Basically, they look at speech development, developmental delays, talk to the child, look at IQ tests, and they say: Okay, does this child exhibit behaviors, some ritualistic behaviors, that make him/her stand out from other children? And to what degree? Christian flaps his
hands, hums, tips his head to the side and spins (during his entire
recess, which bothers his teacher more than it bothers him), and
dances and hums. And right now he is beeping a little bit. But he is
easily brought out of it-- it has just been mentioned the past couple
of years at parent/teacher conferences, so we decided to nail down a
diagnosis for his IEP (he has one, for speech, but he almost doesn't
qualify anymore, and we want safeguards through high school and
college because it does take him longer to complete his work than
other children). He does also tend to say inappropriate things at inappropriate times (which Selina once told me that I do, when I asked her if she thought I had Asperger's and she said, "Yes, a little bit.")

So, as the EX told the doctor today, "I don't want you to think we are
using you, but basically, what you have given us (her diagnosis) is
exactly what we came down for today." And it was-- I fully expected
to walk home with the diagnosis in my purse, and indeed I have.

But I was really a wreck BEFORE the appointment-- I was told to
possibly expect MRI's, further referrals, blood draws, talks with a
dietician (possibly about a gluten-free diet), and weekly appointments
after this, etc. etc. etc. I really thought that this had the
potential to open a huge can of worms-- and time will tell. He is
eight. But he is so high-functioning (outside of the behaviors I
described, and social isolation, he really doesn't have any transition
problems, doesn't prefer only foods with certain textures, makes
transitions easily, has some social skills and makes some eye contact,
has empathy, is affectionate) that we said, "What is our next step?"
And she said, "Well, talk to the school and get the IEP revised."

That's pretty much it. Find an OT in this little place to do the
sensory integration therapy.

But I will cop to feeling significantly sorry for myself that I
overrode my partner's explicit No Kitty wishes to get a kitten today.
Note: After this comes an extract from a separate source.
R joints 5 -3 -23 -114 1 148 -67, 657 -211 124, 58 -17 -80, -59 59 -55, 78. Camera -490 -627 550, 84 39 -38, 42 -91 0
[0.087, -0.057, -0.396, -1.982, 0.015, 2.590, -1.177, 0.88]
Christian and I went out to lunch at the mall, picked up some Calvin and Hobbes and Vampire smut at the bookstore, and then I drove straight to our kitty shelter, did not pass go, did not collect $200, and adopted a 9-week old black kitten, whose name is either Shadow or Sirius Black (we'll see who wins: children, or Mommy).-- I have been having New Kitty Urges for a couple of months (since we lost a kitty)-- and today I indulged. Which is, I think, symptomatic of some need to self-indulge. Saturday evening, walked into that party (I think I
mentioned this on the blog), and literally walked back home to call
Mommy. And then yesterday during a super bowl party at my friend
Bob's house? They hadn't even kicked off yet when I went upstairs to
use the guest bathroom, saw the cozy guestbed and just kicked off my
shoes and lay down. Got up in time for my second favorite Beatle, a
beer, and then left. Hmm... Sleeping during other people's parties
when I'm sober-- does that suggest a little bit of shutting down and
avoidance?

But it's over now, and I fell asleep tonight with the little boys, and woke up to find their arms stretched out beneath my head on the pillow, which has never happened before and brings me almost to tears as I am writing, and also makes me think wryly, "Aren't their arms going to hurt?"

This should be an indication of how relieved I currently feel: I have meetings tomorrow at work and then other stuff that usually makes me so p.o.'ed with frustration that I am tempted to step outside for a smoke. And I don't even mind.

Sirius Black is trying to help me type, so I am going to take him to bed with a book and call it a night.